Le probabilità di successo degli apprendimenti informali e incidenti aumentano con:

- la proattività, che si riferisce alla rapidità con cui si prende l’iniziativa di apprendimento, la ricerca attiva, in modi diversi, dell’ apprendimento nell’esperienza quotidiana;

- la riflessione critica, che si riferisce all’esplicitazione ed all’analisi critica delle pratiche, delle credenze, dei valori, delle convinzioni, dati per scontati, i quali hanno bisogno di essere esaminati allo scopo di rivedere gli schemi di riferimento posseduti;

- la creatività, che si riferisce alla capacità delle persone di vedere una situazione da diversi punti di vista, di usare nuove prospettive e intuizioni per dissolvere i pregiudizi che inibiscono l’apprendimento e per generare nuove soluzioni.
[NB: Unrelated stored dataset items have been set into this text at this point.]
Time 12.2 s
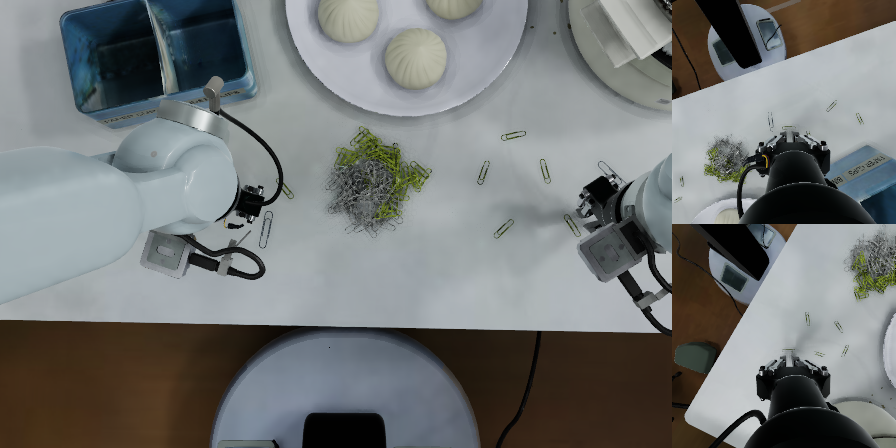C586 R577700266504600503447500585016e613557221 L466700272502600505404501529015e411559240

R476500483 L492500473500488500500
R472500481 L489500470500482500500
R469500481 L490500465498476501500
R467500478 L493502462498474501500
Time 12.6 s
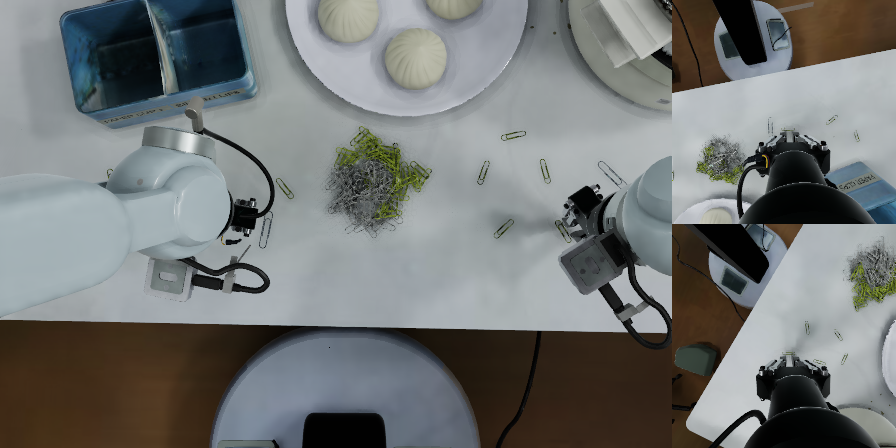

Anche i lavori sviluppati dalla Didattica Professionale ( illustrata nel Cap. 3) esplorano questo legame tra attività e apprendimento informale, sottolineando che l’attività è

contemporaneamente apprendimento. L’attività dà luogo a un apprendimento incidente, in cui “ il soggetto apprende per il semplice fatto che agisce “ (Pastré, Mayen e Vergnaud, 2006). Gli studiosi citati sviluppano l’idea secondo la quale questo apprendimento è nello stesso tempo produttore e trasformatore: “l’attività in situazione è sia produttiva che costruttiva (….) il soggetto, producendo trasformazioni degli oggetti del mondo esteriore, trasforma contemporaneamente se stesso, arricchendo il suo repertorio di risorse“. Gli autori definiscono “incidente” questo tipo di apprendimento sul campo, in cui l’obiettivo dell’azione è l’attività produttiva e l’attività costruttiva non è altro che un effetto, non voluto, e sovente incosciente, dell’attività produttiva.

Concludendo questa breve illustrazione, è possibile sottolineare come il termine “apprendimento”, nella prospettiva di processo di acquisizione di conoscenza e dei rispettivi risultati in termini di sapere, sia tuttora un fenomeno attorno a cui non vi è convergenza scientifica. Il risultato di interesse che vogliamo rilevare per il presente lavoro di ricognizione, però, è il riconoscimento condiviso da parte di tutti gli autori che i soggetti sviluppano, acquisiscono conoscenza, saperi espliciti o impliciti, in tutti i contesti di vita e di pratica e che l’apprendimento informale è un concetto che integra le variabili di contesto, di intenzionalità del soggetto più o meno esplicita, di incidentalità del processo cognitivo, di processo che avviene a qualsiasi età, momento.

Questo cambiamento paradigmatico, riferito alla natura della conoscenza, mette in crisi le epistemologie che vedono la conoscenza solo riferita all’individuo, determinando uno spostamento verso un’epistemologia della conoscenza data dalla relazione dell’individuo con il mondo (azione, esperienza, contesto, situazione).